Decide whether the following relations are correct.

$$\left (a\right )\qquad \bigcup \limits _{n=1}^{3}A_{n} = A_{1} \cup A_{3}\;$$

.

$$\left (b\right )\qquad \left (\bigcup \limits _{n=1}^{5}A_{n}\right )\mathbf{\bigcap }\left (\bigcup \limits _{n=3}^{8}A_{n}\right ) \supseteq A_{4}\;$$

.

$$\left (c\right )\qquad \left (\bigcup \limits _{n=1}^{5}A_{n}\right )^{\complement } =\bigcap \limits _{ n=1}^{5}A_{n}^{\complement }$$

, where $$A^{\complement }$$ is the complement of A.

$$\left (d\right )\qquad \bigcup \limits _{n=1}^{5}\left (\bigcup \limits _{k=1}^{n}A_{k}\right ) =\bigcup \limits _{ n=1}^{5}A_{n}\;.$$

$$\left (e\right )\qquad$$ If

$$\bigcap \limits _{n=1}^{5}A_{n} = \varnothing \;$$

, then there exist A i and A j such that

$$A_{i} \cap A_{j} = \varnothing$$

.

$$\left (f\right )\qquad$$ If

$$\bigcup \limits _{n=1}^{5}A_{n} =\bigcap \limits _{ n=1}^{5}A_{n}\;$$

, then A 1 = A 2 = A 3 = A 4 = A 5 .

Exercise 9

Let us denote by ∑ and ∏, respectively, the symbols of summation and product. Therefore, for instance,

$$\displaystyle{ \sum _{n=-2}^{5}n^{2} = 4 + 1 + 0 + 1 + 4 + 9 + 16 + 25\;,\;\ \;\;\prod _{ k=2}^{6} \frac{k} {k + 1} = \frac{2} {3} \cdot \frac{3} {4} \cdot \frac{4} {5} \cdot \frac{5} {6} \cdot \frac{6} {7}\;. }$$

Compute

$$\left (a\right )\qquad \sum\limits{_{n=1}^{N}}\left (-1\right )^{n}$$

.

$$\left (b\right )\qquad \sum \limits _{n=0}^{10}a_{k}\;$$

.

$$\left (c\right )\qquad \sum \limits _{n=0}^{5}\left (100n + 4\right )\;$$

.

$$\left (d\right )\qquad \sum \limits _{n=0}^{0}2^{n+2}\;$$

.

$$\left (e\right )\qquad \frac{\left (\prod \limits _{n=1}^{N}a_{ n}\right )\left (\prod \limits _{n=2}^{N+1}a_{ n}\right )} {\left (\prod \limits _{n=0}^{N-1}a_{n}\right )\left (\prod \limits _{n=3}^{N+2}a_{n}\right )}\;$$

.

$$\left (f\right )\qquad \sum \limits _{n=1}^{5}\sum \limits _{j=1}^{n}j$$

Exercise 10

Let

$$f\left (x\right ) = x^{2} - 2^{x+1}\;$$

. Write

$$\left (a\right )\qquad f\left (x + 1\right )$$$$\left (b\right )\qquad \left (f\left (x\right )\right )^{2}$$$$\left (c\right )\qquad f\left (2x\right ) + f\left (x^{2}\right )$$$$\left (d\right )\qquad f\left (f\left (x\right )\right )$$$$\left (e\right )\qquad 3f\left (2\right ) - 2f\left (3\right )$$$$\left (f\right )\qquad \sum \limits _{n=1}^{3}f\left (-n\right )$$

Solutions of the Test

Below are the solutions of the previous exercises, with the only aim to let the student decide whether to study Part I or skip it.

Solution of Exercise 1

$$a \nRightarrow b\qquad$$

we denote by 1B the first brother’s height (in centimeters) and in a similar way we write 2B , 1S, 2S. To prove that $$a \nRightarrow b$$ , we consider the counterexample 1B = 180, 2B = 170, 1S = 178, 2S = 176, which satisfies $$\left (a\right )$$ but not $$\left (b\right )$$ . Hence the truth of $$\left (a\right )$$ does not imply the truth of $$\left (b\right )$$ (we write $$a \nRightarrow b$$ ).
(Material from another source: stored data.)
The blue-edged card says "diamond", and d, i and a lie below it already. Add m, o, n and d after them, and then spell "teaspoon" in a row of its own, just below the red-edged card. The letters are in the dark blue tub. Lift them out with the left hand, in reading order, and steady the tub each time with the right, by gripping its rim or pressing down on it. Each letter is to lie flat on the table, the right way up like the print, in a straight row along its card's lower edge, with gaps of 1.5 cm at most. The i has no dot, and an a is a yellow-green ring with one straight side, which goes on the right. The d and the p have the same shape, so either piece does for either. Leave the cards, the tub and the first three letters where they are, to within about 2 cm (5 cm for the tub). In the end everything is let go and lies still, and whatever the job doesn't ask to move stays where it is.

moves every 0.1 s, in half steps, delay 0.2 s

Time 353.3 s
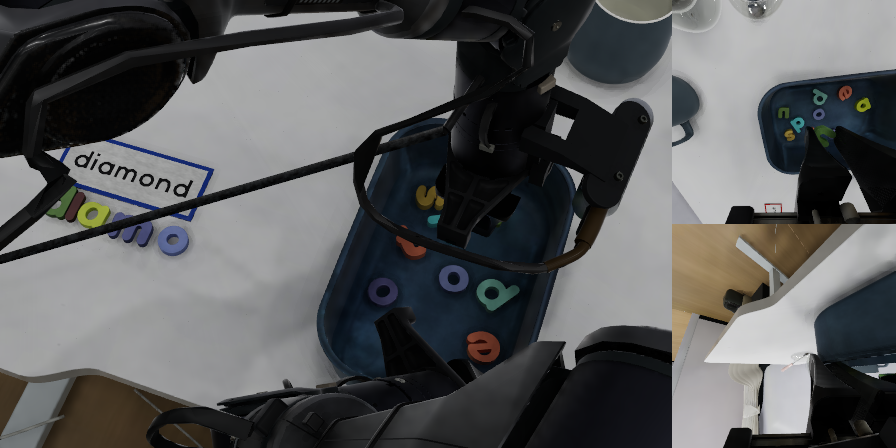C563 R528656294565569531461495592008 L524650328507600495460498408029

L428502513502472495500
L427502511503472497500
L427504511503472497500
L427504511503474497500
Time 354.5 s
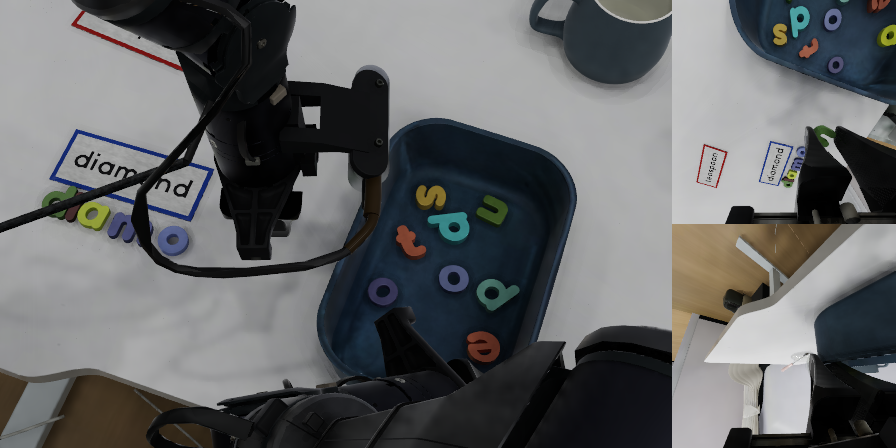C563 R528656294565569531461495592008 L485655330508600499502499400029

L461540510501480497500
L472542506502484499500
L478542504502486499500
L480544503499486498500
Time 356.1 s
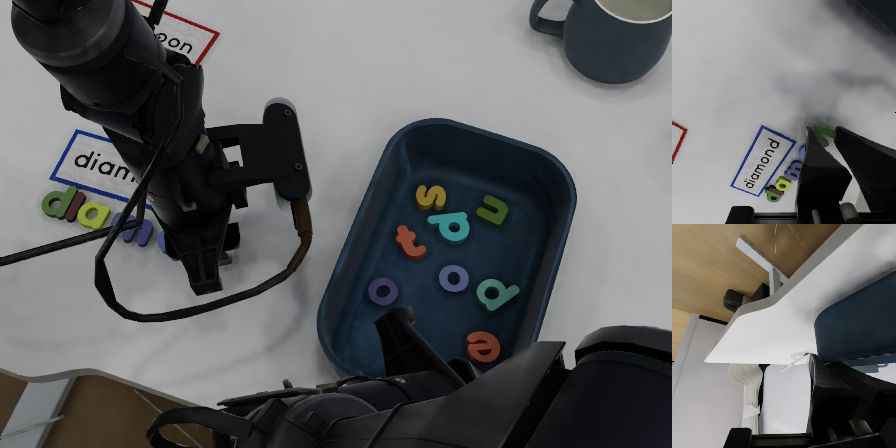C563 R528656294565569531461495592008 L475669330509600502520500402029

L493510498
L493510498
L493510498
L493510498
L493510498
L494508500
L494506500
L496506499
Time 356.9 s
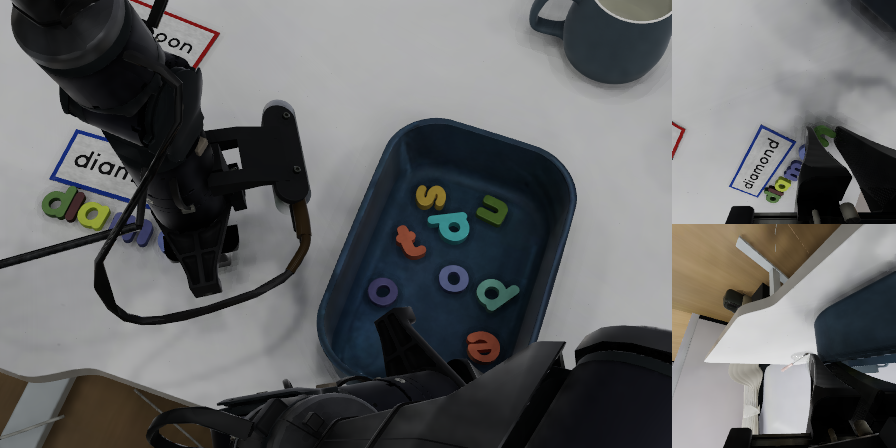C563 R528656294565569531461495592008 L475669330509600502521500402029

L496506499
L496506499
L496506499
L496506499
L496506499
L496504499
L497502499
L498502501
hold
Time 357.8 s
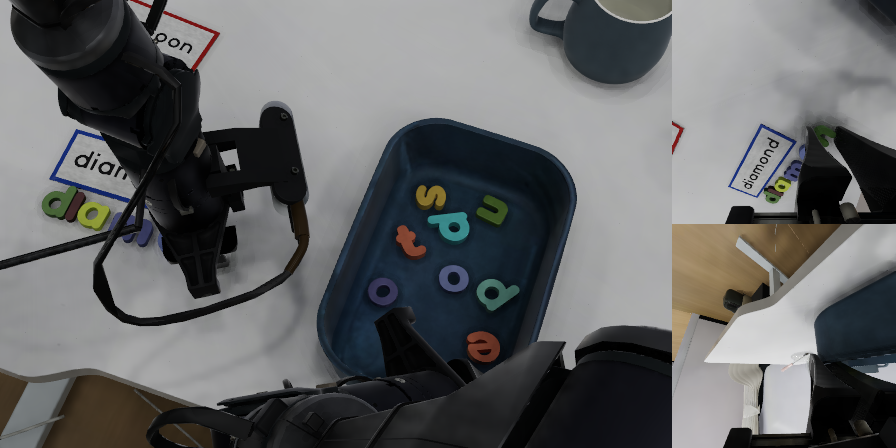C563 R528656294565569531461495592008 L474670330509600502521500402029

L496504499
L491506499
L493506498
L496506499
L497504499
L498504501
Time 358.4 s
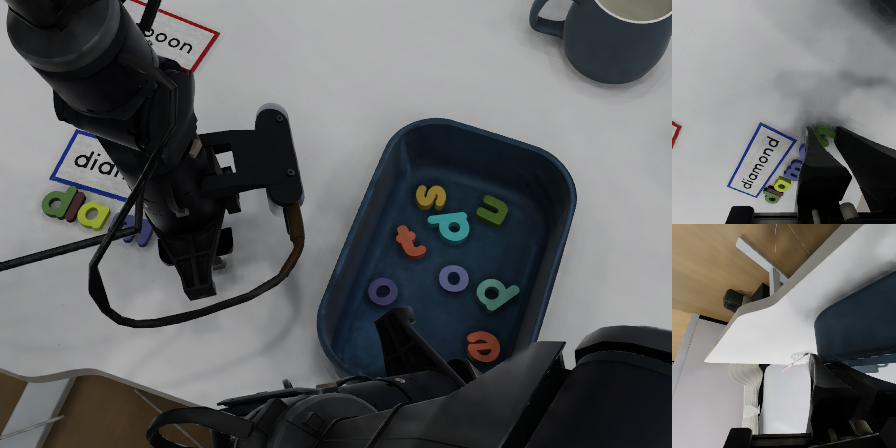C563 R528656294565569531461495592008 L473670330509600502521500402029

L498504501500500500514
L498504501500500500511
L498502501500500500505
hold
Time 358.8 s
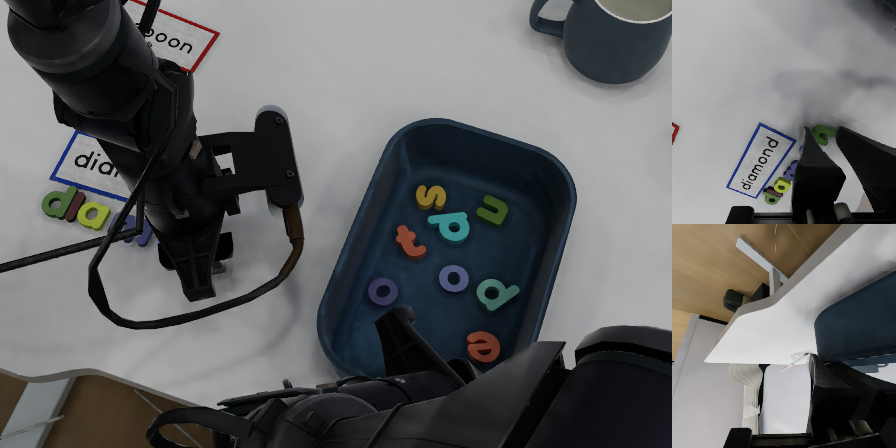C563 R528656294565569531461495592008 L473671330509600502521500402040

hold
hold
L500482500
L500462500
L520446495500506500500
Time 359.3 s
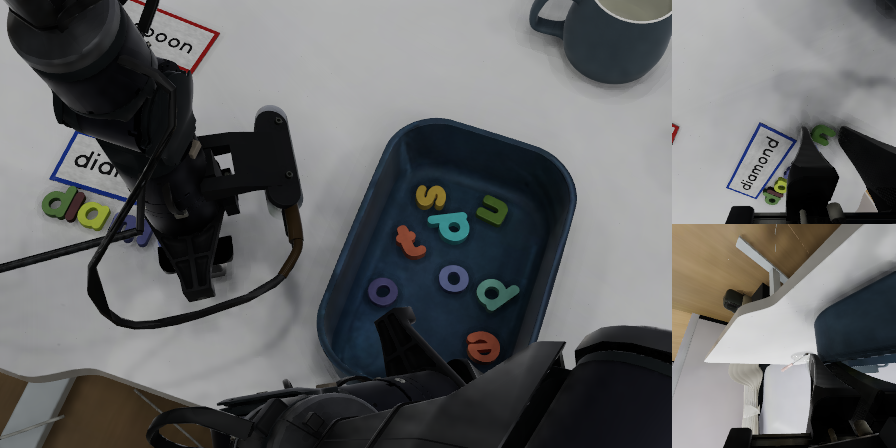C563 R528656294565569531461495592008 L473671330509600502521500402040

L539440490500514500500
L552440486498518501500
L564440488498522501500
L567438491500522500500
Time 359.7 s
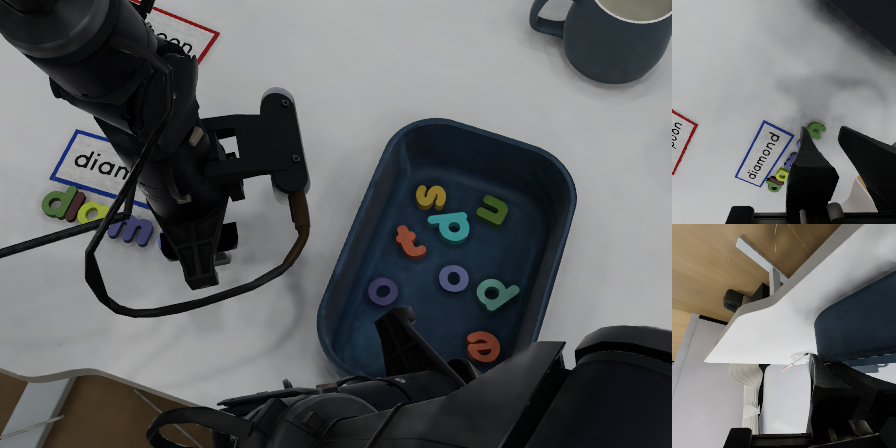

a ⇒ c because if $$\left (a\right )$$ holds, then all the sisters are shorter than the tallest brother; hence $$\left (c\right )$$ holds.

$$a \nRightarrow d\qquad$$

see the counterexample for $$a \nRightarrow b$$ .

b ⇒ a if every brother is taller than every sister, then, in particular, the tallest brother is taller than the tallest sister.

b ⇒ c because we have just proved that b⇒a and that a⇒c.

b ⇒ d because the average height of the brothers is larger than the height of the shorter brother, which, by $$\left (b\right )$$ is larger than the height of the tallest sister, which, in turn, is larger than the average height of the sisters.

c ⇒ a because if $$\left (c\right )$$ holds, then the tallest sister is shorter than some brother; hence she is shorter than the tallest brother (therefore $$\left (a\right )$$ and $$\left (c\right )$$ are equivalent; we write a⇔c).

$$c \nRightarrow b\qquad$$

otherwise we would have a ⇒ c ⇒ b (false).

$$c \nRightarrow d\qquad$$

as above.

$$d \nRightarrow a\qquad$$

let us consider the counterexample 1B = 180, 2B = 176, 1S = 182, 2S = 168, satisfying $$\left (d\right )$$ but not $$\left (a\right )$$ .

$$d \nRightarrow b\qquad$$

otherwise we would have d ⇒ b ⇒ a (false).

$$d \nRightarrow c\qquad$$

as above.

Solution of Exercise 2

$$a \nRightarrow b\qquad$$

counterexample: a rhombus which is not a square.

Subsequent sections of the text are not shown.